Unfortunately, we failed to identify any other dosimetric or clinical factors that correlated significantly with the risk of SARP. In a study of the DVH-based parameters of the heart among patients with Hodgkin lymphoma, Cella et al. reported that the heart mass receiving >30 Gy was a predictor for the risk of RP in combination with the V5 of the left lung (Rs = 0.35, AUC = 0.78) [47]. A study from the Memorial Sloan Kettering Cancer Center found that the heart dose correlated strongly with symptomatic RP in a large cohort of patients with malignant pleural mesothelioma, where both lungs were treated with intensity-modulated pleural radiation therapy [48]. In a large cohort of patients with NSCLC, Tucker et al. reported no association between incidental heart exposure during radiotherapy and the occurrence of moderate or severe RP [49]. Although the NCCN panel recommended dose constraints for the normal heart, the results of RTOG 0617 suggested that lower radiation doses also have a negative impact on patient survival after thoracic RT, and more stringent constraints may be appropriate [50].

The present study has several limitations. First, it was retrospectively designed, and is therefore subject to bias from multiple sources. In particular, the pre-treatment PF may have been influenced by the bulky tumor (stage T3 or T4); this may have indicated bias in certain recruited patients who did not have actual moderate pulmonary dysfunction caused by other comorbidities (such as COPD, among others). In cases where the tumor progressively shrank during treatment, the pulmonary function may have improved, thereby decreasing the risk of RP. Second, the sample size was relatively small and insufficient for obtaining a definitive conclusion. Therefore, the risk factors identified from the present study should be cautiously generalized for routine use, and require validation in another independent data set. Third, among the patients with pre-treatment pulmonary dysfunction, the optimal radiation therapy schedule had not been established. All patients in this cohort had received a prescription dose of 60–66 Gy without any plan adjustments. Several studies have indicated that tumor sizes decrease significantly after the delivery of 45 Gy of fractionated radiotherapy [51, 52]. In a prospective phase II trial using a mid-treatment PET/CT-adapted radiation therapy strategy, only three (7%) patients developed grade 3 RP [53]. Therefore, re-simulation and plan modification may be employed in practice for patients with NSCLC.

The relatively high incidence of SARP in the present study requires further analysis.
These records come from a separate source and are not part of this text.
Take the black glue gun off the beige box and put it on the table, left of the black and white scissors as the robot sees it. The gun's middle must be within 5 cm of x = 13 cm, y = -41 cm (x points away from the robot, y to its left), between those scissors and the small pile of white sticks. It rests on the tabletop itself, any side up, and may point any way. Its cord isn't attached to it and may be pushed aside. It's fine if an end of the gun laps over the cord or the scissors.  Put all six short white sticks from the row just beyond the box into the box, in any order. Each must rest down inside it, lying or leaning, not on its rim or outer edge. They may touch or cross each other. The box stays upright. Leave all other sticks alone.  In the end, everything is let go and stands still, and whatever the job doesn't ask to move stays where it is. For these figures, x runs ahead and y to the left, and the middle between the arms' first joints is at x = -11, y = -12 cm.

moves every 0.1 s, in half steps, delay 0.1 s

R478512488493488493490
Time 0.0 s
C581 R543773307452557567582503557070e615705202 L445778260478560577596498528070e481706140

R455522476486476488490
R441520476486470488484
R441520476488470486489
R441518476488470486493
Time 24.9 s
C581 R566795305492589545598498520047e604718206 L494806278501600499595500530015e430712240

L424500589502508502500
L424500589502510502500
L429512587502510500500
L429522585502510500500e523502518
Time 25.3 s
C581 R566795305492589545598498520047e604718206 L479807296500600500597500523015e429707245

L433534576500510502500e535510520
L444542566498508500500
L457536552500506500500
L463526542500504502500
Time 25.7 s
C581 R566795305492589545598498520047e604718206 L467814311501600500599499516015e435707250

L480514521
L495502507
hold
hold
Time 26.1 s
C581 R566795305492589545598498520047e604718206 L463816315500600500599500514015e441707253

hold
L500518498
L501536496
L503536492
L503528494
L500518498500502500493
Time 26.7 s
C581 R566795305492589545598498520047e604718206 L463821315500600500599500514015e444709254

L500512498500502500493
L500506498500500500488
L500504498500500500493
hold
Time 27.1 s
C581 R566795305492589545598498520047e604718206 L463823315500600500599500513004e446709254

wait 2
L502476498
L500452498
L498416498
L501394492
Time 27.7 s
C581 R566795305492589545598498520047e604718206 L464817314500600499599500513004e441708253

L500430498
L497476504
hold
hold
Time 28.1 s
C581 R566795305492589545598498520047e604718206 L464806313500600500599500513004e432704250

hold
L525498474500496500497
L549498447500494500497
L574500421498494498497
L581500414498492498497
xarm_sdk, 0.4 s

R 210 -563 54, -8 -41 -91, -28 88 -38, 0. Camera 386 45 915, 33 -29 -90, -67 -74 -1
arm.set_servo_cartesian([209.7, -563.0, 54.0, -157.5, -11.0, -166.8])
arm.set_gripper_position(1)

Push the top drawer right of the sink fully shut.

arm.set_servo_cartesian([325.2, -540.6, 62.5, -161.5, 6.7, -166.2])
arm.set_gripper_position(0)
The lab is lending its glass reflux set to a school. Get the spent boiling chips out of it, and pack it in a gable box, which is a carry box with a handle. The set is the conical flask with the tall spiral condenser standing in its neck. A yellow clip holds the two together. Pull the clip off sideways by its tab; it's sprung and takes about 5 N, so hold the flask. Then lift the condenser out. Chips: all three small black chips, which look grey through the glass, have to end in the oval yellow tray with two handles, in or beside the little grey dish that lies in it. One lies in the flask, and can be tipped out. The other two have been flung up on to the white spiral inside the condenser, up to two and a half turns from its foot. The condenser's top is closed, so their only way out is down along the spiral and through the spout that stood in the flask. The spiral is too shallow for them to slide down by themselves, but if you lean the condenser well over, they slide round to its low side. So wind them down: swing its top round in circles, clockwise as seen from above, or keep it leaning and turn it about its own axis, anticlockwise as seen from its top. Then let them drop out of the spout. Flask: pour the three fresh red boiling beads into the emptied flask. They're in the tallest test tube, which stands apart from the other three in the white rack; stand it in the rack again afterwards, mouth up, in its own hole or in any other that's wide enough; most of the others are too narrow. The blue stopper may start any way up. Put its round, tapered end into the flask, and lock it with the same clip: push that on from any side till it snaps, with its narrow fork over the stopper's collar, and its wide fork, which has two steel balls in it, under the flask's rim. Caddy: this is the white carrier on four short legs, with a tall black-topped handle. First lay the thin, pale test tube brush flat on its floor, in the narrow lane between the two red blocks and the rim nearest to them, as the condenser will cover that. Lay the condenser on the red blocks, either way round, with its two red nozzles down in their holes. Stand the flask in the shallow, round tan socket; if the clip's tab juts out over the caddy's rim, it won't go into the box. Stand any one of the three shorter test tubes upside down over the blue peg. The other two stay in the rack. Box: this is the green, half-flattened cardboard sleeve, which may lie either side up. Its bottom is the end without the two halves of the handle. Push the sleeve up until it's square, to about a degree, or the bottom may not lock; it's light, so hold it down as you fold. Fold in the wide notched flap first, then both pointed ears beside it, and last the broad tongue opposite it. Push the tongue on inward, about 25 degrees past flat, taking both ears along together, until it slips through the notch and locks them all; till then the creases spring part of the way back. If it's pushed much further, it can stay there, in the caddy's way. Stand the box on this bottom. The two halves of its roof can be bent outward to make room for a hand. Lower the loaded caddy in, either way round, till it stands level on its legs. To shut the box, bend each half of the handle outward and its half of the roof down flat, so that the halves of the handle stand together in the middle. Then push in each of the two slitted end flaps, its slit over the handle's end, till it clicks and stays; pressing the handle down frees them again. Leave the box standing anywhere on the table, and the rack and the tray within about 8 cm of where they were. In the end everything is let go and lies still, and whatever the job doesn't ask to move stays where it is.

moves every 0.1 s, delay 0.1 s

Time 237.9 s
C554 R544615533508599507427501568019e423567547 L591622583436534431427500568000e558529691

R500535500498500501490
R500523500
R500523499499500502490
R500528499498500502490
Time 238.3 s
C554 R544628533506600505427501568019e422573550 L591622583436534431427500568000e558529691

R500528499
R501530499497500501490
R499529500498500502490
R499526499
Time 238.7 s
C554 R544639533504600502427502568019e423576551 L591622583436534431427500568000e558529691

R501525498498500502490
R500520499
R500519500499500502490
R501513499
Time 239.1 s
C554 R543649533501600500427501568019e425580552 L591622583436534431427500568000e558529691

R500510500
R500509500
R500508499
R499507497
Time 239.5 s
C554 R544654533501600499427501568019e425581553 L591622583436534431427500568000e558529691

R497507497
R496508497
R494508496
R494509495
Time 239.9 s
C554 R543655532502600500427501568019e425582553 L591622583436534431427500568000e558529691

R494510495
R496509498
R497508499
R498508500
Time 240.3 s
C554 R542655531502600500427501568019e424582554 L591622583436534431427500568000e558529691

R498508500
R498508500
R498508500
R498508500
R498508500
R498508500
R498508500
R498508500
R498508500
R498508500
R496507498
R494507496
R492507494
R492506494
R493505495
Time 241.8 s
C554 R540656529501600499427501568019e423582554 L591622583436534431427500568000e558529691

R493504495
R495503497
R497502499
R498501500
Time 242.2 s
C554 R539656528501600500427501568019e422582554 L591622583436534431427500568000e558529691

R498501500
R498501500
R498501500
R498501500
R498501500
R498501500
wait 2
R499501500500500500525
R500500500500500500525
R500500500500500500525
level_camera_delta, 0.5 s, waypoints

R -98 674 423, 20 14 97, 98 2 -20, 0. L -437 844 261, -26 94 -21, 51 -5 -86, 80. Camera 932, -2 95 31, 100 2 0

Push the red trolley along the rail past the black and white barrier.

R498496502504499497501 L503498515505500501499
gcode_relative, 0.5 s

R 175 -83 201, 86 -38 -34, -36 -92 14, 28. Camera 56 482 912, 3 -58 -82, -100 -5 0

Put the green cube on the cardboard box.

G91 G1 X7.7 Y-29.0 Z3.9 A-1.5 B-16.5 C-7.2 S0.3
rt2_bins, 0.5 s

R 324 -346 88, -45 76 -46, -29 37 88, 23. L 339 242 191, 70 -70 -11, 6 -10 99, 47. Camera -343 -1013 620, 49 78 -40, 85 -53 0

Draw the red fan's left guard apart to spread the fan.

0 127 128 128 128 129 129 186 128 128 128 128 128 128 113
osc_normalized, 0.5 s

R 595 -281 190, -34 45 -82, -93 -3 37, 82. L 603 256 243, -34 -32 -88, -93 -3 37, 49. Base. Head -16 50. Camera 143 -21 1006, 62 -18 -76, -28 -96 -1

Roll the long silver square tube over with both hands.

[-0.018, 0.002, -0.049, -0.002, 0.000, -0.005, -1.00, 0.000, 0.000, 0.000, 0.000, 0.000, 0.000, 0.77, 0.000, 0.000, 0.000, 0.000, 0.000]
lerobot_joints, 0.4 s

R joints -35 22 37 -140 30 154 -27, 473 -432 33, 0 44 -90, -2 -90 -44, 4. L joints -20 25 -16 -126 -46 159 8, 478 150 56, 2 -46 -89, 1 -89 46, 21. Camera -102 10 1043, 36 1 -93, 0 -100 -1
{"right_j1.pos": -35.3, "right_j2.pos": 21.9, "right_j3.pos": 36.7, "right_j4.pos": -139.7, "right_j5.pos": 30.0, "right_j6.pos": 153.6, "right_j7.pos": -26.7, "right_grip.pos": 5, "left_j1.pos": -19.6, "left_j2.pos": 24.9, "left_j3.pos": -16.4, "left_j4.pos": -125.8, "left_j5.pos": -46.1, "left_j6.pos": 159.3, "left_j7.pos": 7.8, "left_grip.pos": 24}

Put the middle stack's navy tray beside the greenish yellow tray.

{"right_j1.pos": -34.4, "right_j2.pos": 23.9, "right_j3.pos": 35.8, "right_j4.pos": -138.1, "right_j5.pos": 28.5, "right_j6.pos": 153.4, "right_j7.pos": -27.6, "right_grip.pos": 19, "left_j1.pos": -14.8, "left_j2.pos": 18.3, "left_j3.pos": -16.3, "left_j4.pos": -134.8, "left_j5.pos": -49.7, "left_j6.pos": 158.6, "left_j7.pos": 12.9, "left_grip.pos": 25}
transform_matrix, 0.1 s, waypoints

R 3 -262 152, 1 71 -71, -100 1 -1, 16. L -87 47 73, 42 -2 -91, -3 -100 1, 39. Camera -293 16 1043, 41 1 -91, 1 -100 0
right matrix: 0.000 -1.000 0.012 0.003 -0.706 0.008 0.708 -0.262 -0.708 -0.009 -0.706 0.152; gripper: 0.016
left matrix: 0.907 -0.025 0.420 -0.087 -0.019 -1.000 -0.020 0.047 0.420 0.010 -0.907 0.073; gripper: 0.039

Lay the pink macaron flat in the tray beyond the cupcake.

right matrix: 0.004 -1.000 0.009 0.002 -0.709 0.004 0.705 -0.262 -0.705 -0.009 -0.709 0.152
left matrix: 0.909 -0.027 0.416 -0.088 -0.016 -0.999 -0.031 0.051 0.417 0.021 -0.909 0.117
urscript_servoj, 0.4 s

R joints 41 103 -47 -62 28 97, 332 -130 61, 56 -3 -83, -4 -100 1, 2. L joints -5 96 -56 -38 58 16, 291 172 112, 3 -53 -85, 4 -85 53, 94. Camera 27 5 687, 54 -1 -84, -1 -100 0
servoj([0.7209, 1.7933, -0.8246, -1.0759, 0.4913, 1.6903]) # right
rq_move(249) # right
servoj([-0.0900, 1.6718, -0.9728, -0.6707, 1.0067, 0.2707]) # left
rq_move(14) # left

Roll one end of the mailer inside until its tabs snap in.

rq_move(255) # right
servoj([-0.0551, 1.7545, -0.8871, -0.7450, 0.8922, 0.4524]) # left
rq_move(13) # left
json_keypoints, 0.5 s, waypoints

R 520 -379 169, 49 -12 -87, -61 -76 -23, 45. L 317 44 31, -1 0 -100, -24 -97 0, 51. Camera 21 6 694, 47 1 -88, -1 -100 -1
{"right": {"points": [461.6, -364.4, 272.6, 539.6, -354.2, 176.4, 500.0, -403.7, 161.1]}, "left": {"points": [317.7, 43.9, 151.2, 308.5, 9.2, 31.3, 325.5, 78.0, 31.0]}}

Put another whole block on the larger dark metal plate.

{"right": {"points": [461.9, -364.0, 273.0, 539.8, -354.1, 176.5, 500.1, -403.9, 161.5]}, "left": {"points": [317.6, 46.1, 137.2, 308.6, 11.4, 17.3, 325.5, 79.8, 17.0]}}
According to the design of this retrospective study, all patients were evaluated only if their FEV1% was in the range of 60–69%. No previously published prospective or retrospective studies have focused on this select group of patients with NSCLC. In a prospective phase III trial in China [54], RP of grade ≥3 was observed in 7.4% and 8.3% patients with NSCLC who received the EP or PC regimen, respectively. The median FEV1% in the PC group was recorded at 76.0%; this was relatively higher than the FEV1% range in the present cohort. In our opinion, pre-treatment moderate pulmonary dysfunction may explain the high incidence of SARP.

In conclusion, the DLCO% and MLD may be possible predictors of the incidence of SARP in patients with baseline moderate pulmonary dysfunction who receive definitive CCRT for NSCLC. Combining the two parameters may further improve their predictive ability. Future prospective studies are warranted to validate our findings.